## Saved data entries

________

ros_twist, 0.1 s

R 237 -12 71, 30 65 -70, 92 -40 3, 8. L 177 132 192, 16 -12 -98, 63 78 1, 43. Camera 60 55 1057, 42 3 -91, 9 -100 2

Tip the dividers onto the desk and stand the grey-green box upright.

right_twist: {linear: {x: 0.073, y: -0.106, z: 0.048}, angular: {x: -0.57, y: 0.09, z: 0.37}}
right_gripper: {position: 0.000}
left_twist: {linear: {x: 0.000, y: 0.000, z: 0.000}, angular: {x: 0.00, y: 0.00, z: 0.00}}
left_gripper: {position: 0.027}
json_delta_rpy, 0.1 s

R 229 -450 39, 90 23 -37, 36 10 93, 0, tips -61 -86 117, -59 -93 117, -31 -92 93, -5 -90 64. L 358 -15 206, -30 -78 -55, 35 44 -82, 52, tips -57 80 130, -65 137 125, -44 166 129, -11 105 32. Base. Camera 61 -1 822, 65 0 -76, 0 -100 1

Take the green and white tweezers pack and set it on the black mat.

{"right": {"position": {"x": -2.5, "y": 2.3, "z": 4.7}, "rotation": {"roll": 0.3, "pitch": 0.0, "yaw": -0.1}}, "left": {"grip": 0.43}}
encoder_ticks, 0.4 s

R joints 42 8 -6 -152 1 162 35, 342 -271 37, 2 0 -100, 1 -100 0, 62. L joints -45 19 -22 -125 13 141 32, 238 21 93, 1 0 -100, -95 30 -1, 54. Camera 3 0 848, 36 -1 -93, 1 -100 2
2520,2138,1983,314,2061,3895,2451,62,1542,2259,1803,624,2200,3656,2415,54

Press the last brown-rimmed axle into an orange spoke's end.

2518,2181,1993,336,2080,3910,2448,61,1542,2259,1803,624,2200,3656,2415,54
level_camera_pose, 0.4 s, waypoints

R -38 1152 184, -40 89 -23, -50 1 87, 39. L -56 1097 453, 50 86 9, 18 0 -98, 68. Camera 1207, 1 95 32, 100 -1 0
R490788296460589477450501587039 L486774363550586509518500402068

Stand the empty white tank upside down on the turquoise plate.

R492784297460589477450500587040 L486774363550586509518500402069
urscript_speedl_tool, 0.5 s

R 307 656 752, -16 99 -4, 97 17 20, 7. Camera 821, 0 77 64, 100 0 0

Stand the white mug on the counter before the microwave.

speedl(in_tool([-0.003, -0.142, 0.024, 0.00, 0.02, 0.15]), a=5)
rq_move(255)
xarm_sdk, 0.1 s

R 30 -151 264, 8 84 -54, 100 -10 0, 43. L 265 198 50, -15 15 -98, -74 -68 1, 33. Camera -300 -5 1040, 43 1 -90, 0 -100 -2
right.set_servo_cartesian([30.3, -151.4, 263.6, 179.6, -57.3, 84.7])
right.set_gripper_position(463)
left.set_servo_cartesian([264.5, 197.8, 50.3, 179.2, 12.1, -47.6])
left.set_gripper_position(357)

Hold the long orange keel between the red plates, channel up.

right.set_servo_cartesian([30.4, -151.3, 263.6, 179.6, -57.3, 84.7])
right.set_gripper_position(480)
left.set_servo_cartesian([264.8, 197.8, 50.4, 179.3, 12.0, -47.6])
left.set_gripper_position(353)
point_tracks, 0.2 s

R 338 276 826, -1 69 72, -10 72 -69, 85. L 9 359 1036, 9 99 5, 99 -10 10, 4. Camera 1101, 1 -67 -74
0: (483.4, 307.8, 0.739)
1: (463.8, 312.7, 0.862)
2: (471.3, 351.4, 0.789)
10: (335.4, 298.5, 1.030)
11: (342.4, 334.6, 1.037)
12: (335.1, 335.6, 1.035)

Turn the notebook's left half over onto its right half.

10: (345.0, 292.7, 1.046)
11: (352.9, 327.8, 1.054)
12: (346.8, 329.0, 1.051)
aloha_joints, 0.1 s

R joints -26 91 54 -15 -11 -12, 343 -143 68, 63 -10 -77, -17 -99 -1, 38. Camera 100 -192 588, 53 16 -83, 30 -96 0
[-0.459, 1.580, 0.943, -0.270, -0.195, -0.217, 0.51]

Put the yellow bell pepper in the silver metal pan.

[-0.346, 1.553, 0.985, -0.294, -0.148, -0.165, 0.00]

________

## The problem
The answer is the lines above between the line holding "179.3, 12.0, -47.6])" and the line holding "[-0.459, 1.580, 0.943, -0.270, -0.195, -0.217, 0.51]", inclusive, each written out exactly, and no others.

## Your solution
left.set_servo_cartesian([264.8, 197.8, 50.4, 179.3, 12.0, -47.6])
left.set_gripper_position(353)
point_tracks, 0.2 s

R 338 276 826, -1 69 72, -10 72 -69, 85. L 9 359 1036, 9 99 5, 99 -10 10, 4. Camera 1101, 1 -67 -74
0: (483.4, 307.8, 0.739)
1: (463.8, 312.7, 0.862)
2: (471.3, 351.4, 0.789)
10: (335.4, 298.5, 1.030)
11: (342.4, 334.6, 1.037)
12: (335.1, 335.6, 1.035)

Turn the notebook's left half over onto its right half.

10: (345.0, 292.7, 1.046)
11: (352.9, 327.8, 1.054)
12: (346.8, 329.0, 1.051)
aloha_joints, 0.1 s

R joints -26 91 54 -15 -11 -12, 343 -143 68, 63 -10 -77, -17 -99 -1, 38. Camera 100 -192 588, 53 16 -83, 30 -96 0
[-0.459, 1.580, 0.943, -0.270, -0.195, -0.217, 0.51]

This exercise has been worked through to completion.